Mereka berdua pun masuk ke Indomart. Setelah sampai di rak berjejer merek-merek pembalut, Rena menyuruh Doni untuk memilih pembalut.

"Jadi, Tante mau beli pembalut yang mana, yang pakai sayap atau yang biasa, atau yang tipis, lebar?"

Doni menggaruk tengkuknya tampak bingung. Ia menundukkan wajahnya karena malu. Mereka berdua nampak seperti sepasang kekasih. Doni seperti menemani pacarnya membeli pembalut.

"Baru tau pembalut punya sayap juga? Lo aja yang pilihkan gue gak tau yang kaya ginian."

"Emang Tante Sindy gak bilang mau beli pembalut yang merek apa?"

"Enggak."

Rena menghembuskan nafas kasar.

"Ya udah, aku ambil yang ini ya."
Rena pun akhirnya mengambil pembalut yang bersayap.

"Abang aja gih yang bayar. "

Doni melotot, bola matanya seperti hendak keluar dari tempatnya.

"Heh nggak-nggak, mampir ke rak pembalut aja gue malu banget. Apa lagi ke kasirnya bawa pembalut. Lo aja deh gue malu."

Rena terkikik geli melihat ekspresi kakak kelasnya. Iapun segera menuju kasir.

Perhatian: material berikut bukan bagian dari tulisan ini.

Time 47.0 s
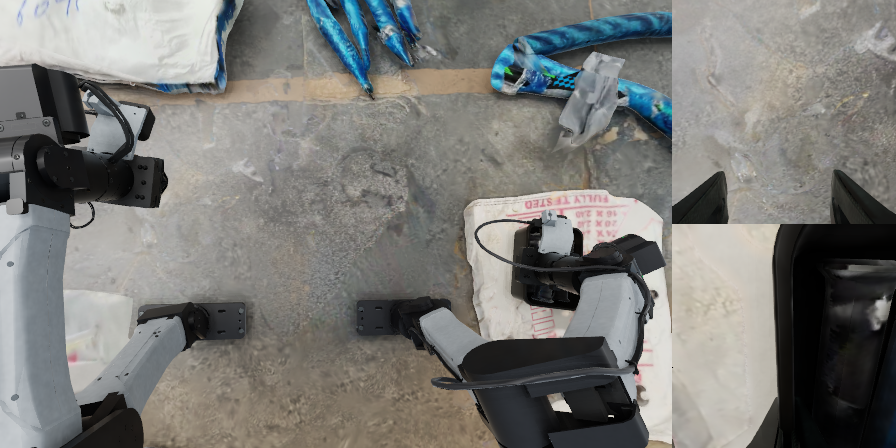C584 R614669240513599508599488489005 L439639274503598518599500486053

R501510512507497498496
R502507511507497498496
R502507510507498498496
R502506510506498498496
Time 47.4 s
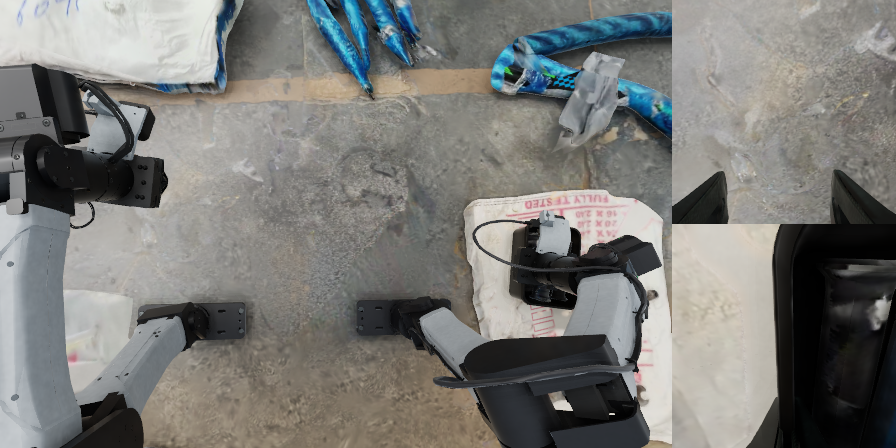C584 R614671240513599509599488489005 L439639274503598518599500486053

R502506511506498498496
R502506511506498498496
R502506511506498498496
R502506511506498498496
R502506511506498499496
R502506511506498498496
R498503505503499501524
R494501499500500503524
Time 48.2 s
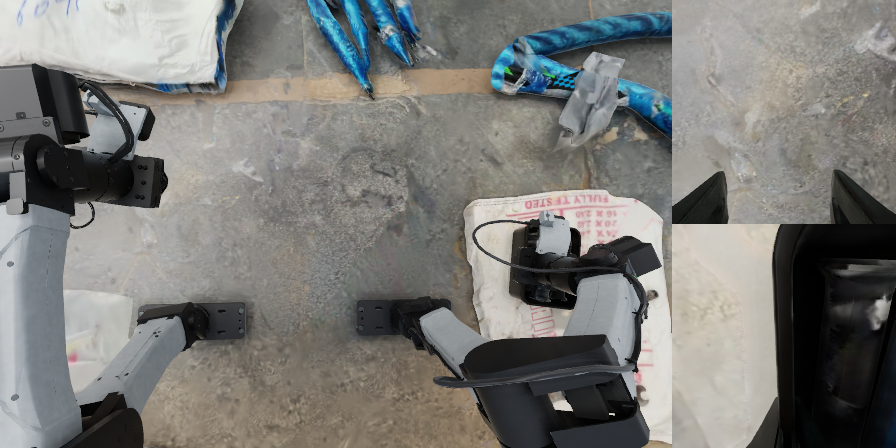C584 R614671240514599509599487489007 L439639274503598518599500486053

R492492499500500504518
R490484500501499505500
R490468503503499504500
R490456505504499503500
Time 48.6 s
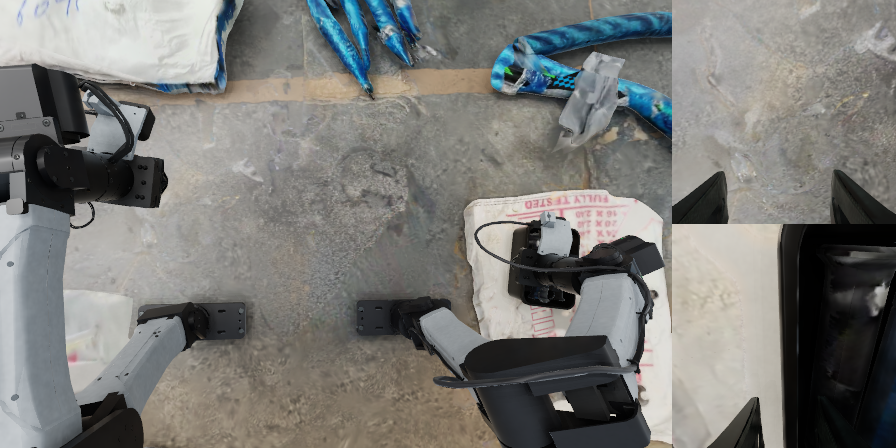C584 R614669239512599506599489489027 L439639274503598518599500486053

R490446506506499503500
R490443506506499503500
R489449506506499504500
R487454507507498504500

Setelah selesai dengan pembayaran dikasir mereka pun segera menuju parkiran.

"Ren, makasih ya."

Doni nampak bernafas lega, akhirnya tugas yang diberikan bundanya selesai juga. Rena membalas dengan anggukan.

"Ya udah bang, Rena berangkat dulu ya."

"Iya. Sekali lagi makasih."

Motor yang dipakai Rena pun berjalan meninggalkan Doni dengan sisa asap motor yang tertinggal.